We're working with this lousy compiler which is choking on files which
have too many comments.  Does anyone have a sed or awk script which we
can use to preprocess the C source and get rid of all the comments before
sending it to the compiler?

Thanks!


-- 
Jim Vallino	Siemens Corporate Research, Princeton, NJ
jrv@siemens.com
princeton!siemens!jrv
(609) 734-3331

mnc@m10ux.UUCP (Michael Condict) (03/13/89)

I recently posted to this group a shell script that calls three sed scripts
to extract function prototypes from (practically) any C source.  One of the
three sed scripts consisted of little more than comment removal -- exactly
what you are looking for.  Here is the relevant portion:

--------------------------------------------------------------------------
# Delete comments:
: delcom
/\/\*/{
	# Change first comment delim to @ (after eliminating existing @'s):
	s/@/<Used#to%be+an-At>/g
	s:/\*:@:

	# Read until we have the end comment:
	: morecm
	/\*\//!{
		# Just to cut down on max buffer length:
		s/@.*/@/
		N
		b morecm
	}

	# Get rid of any $'s:
	s/\$/<Used#to%be+a-Dollar>/g

	# First occurrence of */ is guaranteed to be the corresponding end
	# comment, because it is otherwise not legal C, so:
	s:\*/:$:
	s/@[^$]*\$/ /

	# Restore $'s and @'s:
	s/<Used#to%be+a-Dollar>/$/g
	s/<Used#to%be+an-At>/@/g

	b delcom
}
------------------------------------------------------------------------------

The disclaimers are that (1) it only works with BSD-derived sed, unless you
get rid of all the comments; and (2) it will fail for programs that contain
the extremely unlikely "Used#to%be..." strings used as markers in the script.
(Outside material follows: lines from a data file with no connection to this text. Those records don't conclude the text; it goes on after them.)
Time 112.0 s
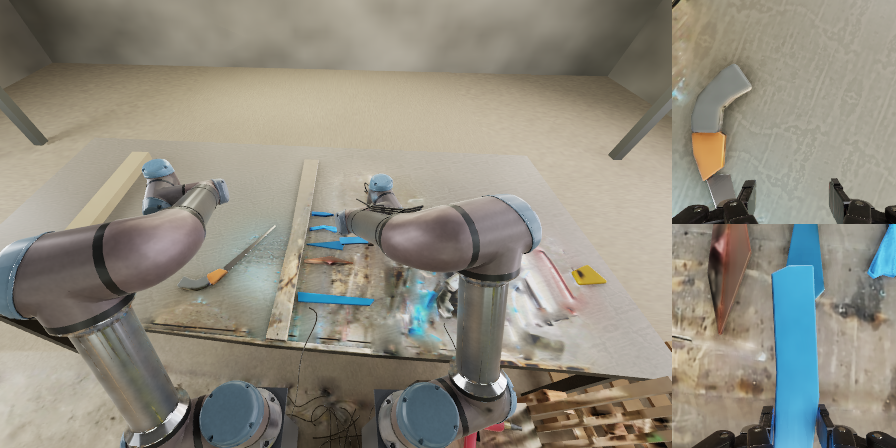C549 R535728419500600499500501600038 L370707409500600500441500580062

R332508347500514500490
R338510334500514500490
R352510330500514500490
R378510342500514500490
This has been tested on thousands of lines of source code from various sources,
but no guarantees.  You get what you pay for.

Mike Condict
-- 
Michael Condict		{att|allegra}!m10ux!mnc
AT&T Bell Labs		(201)582-5911    MH 3B-416
Murray Hill, NJ

hollombe@ttidca.TTI.COM (The Polymath) (03/16/89)

In article <880@m10ux.UUCP> mnc@m10ux.UUCP (Michael Condict) writes:
}I recently posted to this group a shell script that calls three sed scripts
}to extract function prototypes from (practically) any C source.  One of the
}three sed scripts consisted of little more than comment removal -- exactly
}what you are looking for.  Here is the relevant portion:
}
}[...]

}The disclaimers are that (1) it only works with BSD-derived sed, unless you
}get rid of all the comments; and (2) it will fail for programs that contain
}the extremely unlikely "Used#to%be..." strings used as markers in the script.

If I understood the original posting correctly, it will also fail if it
encounters a /* or */ within a quoted string constant.  E.g.:

     char *msg1 = "The symbol \"/*\" begins a comment in C. \n";
     char *msg2 = "The symbol \"*\\\" ends a comment in C. \n";

I deliberately added the escaped double-quotes to show that true, safe
comment detection and removal isn't a trivial problem.  There are probably
a number of other "special" cases that can cause a simple, scan-for-/*,
scan-for-*/ algorithm to fail.

}This has been tested on thousands of lines of source code from various sources,
}but no guarantees.  You get what you pay for.

Sound advice.

-- 
The Polymath (aka: Jerry Hollombe, hollombe@ttidca.tti.com)  Illegitimati Nil
Citicorp(+)TTI                                                 Carborundum
3100 Ocean Park Blvd.   (213) 452-9191, x2483
Santa Monica, CA  90405 {csun|philabs|psivax}!ttidca!hollombe

cdold@starfish.Convergent.COM (Clarence Dold) (03/18/89)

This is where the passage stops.